Groundbreaking new study of East and Southern African heroin markets out in April

In April, the Global initiative Against Transnational Organized Crime will release a unique study of heroin pricing, distribution and market dynamics in East and Southern Africa. The first of its kind, the study is intended to address significant knowledge gaps that hinder policy responses to the alarming growth in heroin trade in the region.

Over the past eight months we have scoured heroin markets in South Africa, Lesotho, eSwatini, Namibia, Zimbabwe, Mozambique, Zambia, Malawi and Tanzania for retail price data. We gathered price and marketplace data points on 113 heroin samples and interviewed 393 informants from 63 market sites across the nine countries of research. Interview subjects included people who use heroin; street and mid-level heroin dealers and distributors; heroin importers; law enforcement personnel; and, various levels of government officials.

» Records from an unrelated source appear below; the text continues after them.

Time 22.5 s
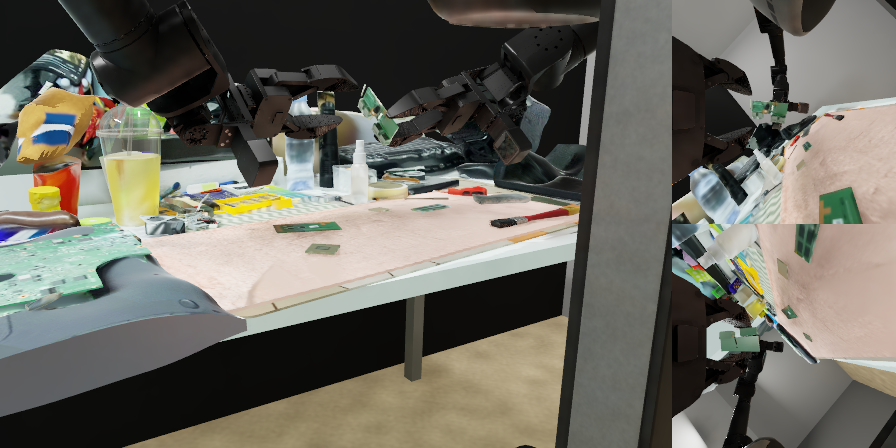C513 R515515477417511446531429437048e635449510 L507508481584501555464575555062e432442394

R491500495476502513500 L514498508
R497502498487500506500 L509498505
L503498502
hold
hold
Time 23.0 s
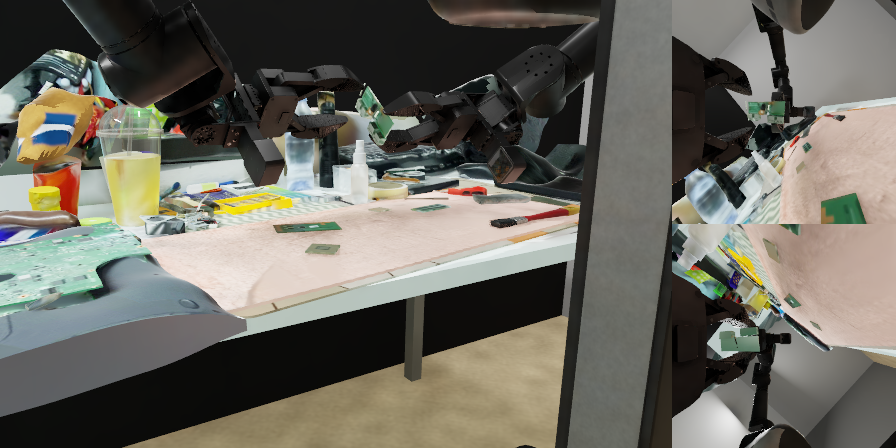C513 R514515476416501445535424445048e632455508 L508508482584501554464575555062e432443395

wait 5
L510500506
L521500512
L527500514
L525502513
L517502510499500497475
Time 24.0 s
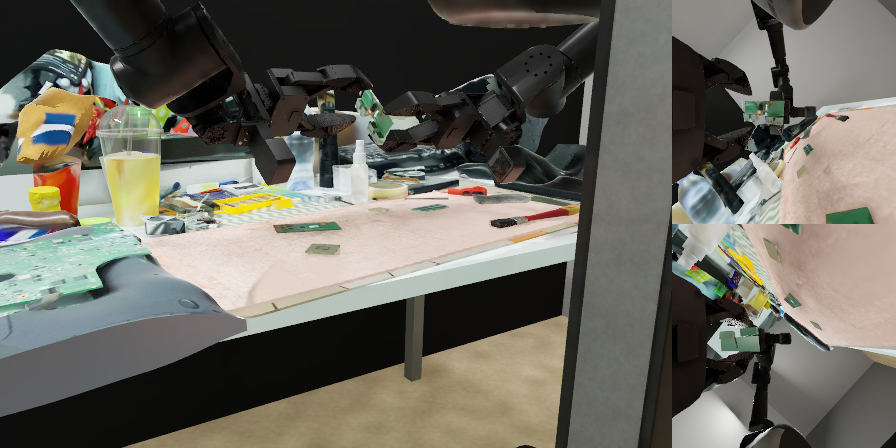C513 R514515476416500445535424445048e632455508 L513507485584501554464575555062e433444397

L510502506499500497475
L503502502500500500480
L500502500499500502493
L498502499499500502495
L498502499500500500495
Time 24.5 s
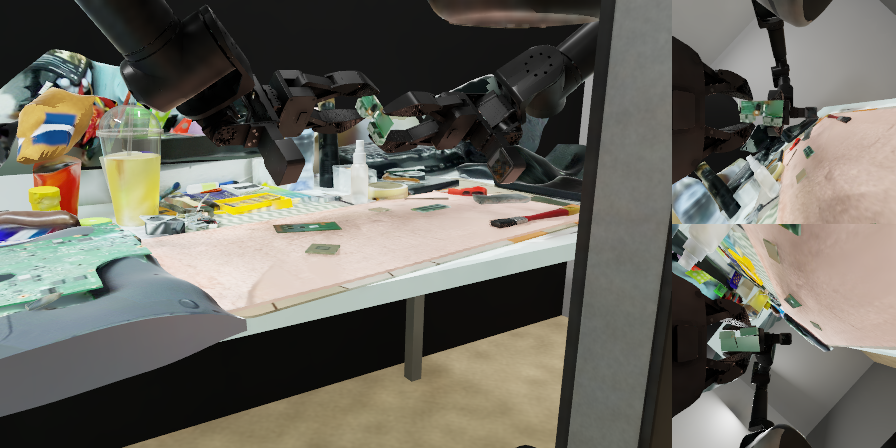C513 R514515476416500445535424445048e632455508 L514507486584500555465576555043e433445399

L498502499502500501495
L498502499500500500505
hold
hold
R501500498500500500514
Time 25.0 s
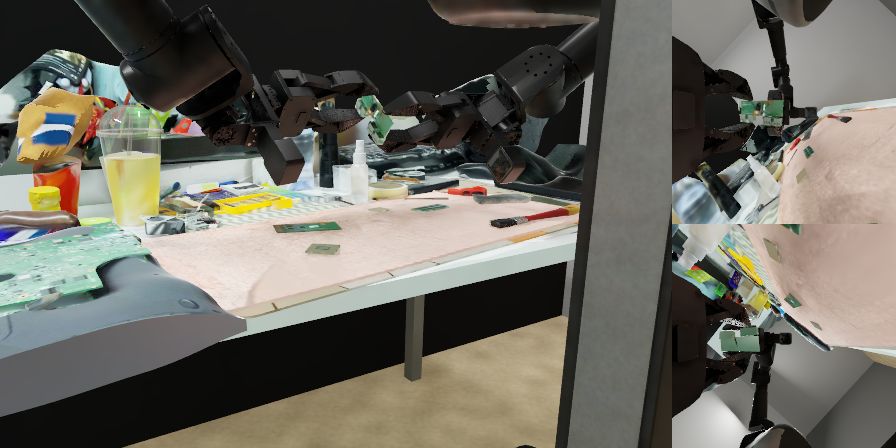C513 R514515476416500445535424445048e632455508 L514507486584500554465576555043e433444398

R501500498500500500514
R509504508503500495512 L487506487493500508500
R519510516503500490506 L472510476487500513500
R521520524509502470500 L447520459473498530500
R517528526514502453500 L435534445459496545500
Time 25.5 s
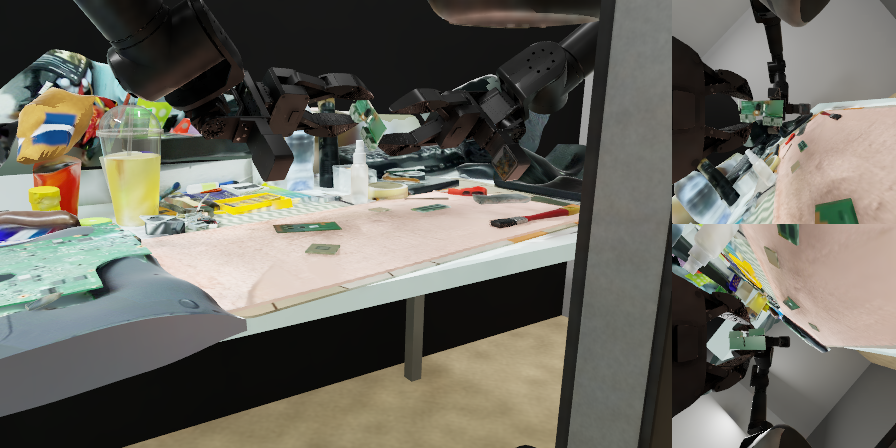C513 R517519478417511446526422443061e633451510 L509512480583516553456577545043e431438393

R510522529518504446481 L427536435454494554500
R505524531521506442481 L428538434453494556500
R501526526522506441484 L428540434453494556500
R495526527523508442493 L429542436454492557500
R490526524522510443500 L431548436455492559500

Illegal drug prices provide a vital window into the variability and stability levels of a particular illegal drug market,1 make it possible to identify marketplace and flow linkages,2 and can be important metrics in the examination and understanding of drug-related policy and action.3

The report – A shallow flood: the diffusion of heroin in Eastern and Southern Africa – will contribute to a better understanding of drug markets through the lens of drug-pricing and -distribution systems, examine the mobility of drugs across and within markets and countries, and assess the responsiveness of markets and distribution systems to domestic law-enforcement efforts to disrupt or eliminate them.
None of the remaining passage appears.